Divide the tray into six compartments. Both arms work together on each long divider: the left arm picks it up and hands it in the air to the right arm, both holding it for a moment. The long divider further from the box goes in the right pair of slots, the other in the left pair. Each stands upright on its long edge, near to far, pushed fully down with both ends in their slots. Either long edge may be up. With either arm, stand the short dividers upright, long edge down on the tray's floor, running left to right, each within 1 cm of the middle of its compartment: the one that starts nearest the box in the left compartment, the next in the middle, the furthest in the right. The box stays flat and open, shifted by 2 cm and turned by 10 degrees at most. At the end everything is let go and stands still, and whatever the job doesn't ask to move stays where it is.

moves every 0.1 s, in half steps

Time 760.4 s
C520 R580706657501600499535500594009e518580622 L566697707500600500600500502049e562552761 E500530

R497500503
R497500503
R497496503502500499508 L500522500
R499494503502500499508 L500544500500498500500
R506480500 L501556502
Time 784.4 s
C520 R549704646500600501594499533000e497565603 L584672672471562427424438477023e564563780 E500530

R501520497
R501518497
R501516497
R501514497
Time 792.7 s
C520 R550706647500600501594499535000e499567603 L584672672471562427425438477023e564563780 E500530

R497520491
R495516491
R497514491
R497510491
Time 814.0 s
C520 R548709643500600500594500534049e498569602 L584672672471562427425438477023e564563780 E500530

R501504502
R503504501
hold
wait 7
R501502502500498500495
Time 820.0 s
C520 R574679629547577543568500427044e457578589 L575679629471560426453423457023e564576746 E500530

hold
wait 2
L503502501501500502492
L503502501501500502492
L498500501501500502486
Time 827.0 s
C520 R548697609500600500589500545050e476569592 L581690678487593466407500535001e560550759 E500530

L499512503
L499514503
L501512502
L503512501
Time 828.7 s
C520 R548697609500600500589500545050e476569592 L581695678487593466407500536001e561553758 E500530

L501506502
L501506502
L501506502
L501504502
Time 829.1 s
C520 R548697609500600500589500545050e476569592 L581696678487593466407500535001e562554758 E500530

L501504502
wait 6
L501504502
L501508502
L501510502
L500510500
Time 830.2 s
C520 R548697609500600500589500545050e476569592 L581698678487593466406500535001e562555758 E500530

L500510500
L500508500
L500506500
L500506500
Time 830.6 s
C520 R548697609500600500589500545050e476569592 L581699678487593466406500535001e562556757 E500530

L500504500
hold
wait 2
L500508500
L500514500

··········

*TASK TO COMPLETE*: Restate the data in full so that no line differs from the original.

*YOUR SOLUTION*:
Divide the tray into six compartments. Both arms work together on each long divider: the left arm picks it up and hands it in the air to the right arm, both holding it for a moment. The long divider further from the box goes in the right pair of slots, the other in the left pair. Each stands upright on its long edge, near to far, pushed fully down with both ends in their slots. Either long edge may be up. With either arm, stand the short dividers upright, long edge down on the tray's floor, running left to right, each within 1 cm of the middle of its compartment: the one that starts nearest the box in the left compartment, the next in the middle, the furthest in the right. The box stays flat and open, shifted by 2 cm and turned by 10 degrees at most. At the end everything is let go and stands still, and whatever the job doesn't ask to move stays where it is.

moves every 0.1 s, in half steps

Time 760.4 s
C520 R580706657501600499535500594009e518580622 L566697707500600500600500502049e562552761 E500530

R497500503
R497500503
R497496503502500499508 L500522500
R499494503502500499508 L500544500500498500500
R506480500 L501556502
Time 784.4 s
C520 R549704646500600501594499533000e497565603 L584672672471562427424438477023e564563780 E500530

R501520497
R501518497
R501516497
R501514497
Time 792.7 s
C520 R550706647500600501594499535000e499567603 L584672672471562427425438477023e564563780 E500530

R497520491
R495516491
R497514491
R497510491
Time 814.0 s
C520 R548709643500600500594500534049e498569602 L584672672471562427425438477023e564563780 E500530

R501504502
R503504501
hold
wait 7
R501502502500498500495
Time 820.0 s
C520 R574679629547577543568500427044e457578589 L575679629471560426453423457023e564576746 E500530

hold
wait 2
L503502501501500502492
L503502501501500502492
L498500501501500502486
Time 827.0 s
C520 R548697609500600500589500545050e476569592 L581690678487593466407500535001e560550759 E500530

L499512503
L499514503
L501512502
L503512501
Time 828.7 s
C520 R548697609500600500589500545050e476569592 L581695678487593466407500536001e561553758 E500530

L501506502
L501506502
L501506502
L501504502
Time 829.1 s
C520 R548697609500600500589500545050e476569592 L581696678487593466407500535001e562554758 E500530

L501504502
wait 6
L501504502
L501508502
L501510502
L500510500
Time 830.2 s
C520 R548697609500600500589500545050e476569592 L581698678487593466406500535001e562555758 E500530

L500510500
L500508500
L500506500
L500506500
Time 830.6 s
C520 R548697609500600500589500545050e476569592 L581699678487593466406500535001e562556757 E500530

L500504500
hold
wait 2
L500508500
L500514500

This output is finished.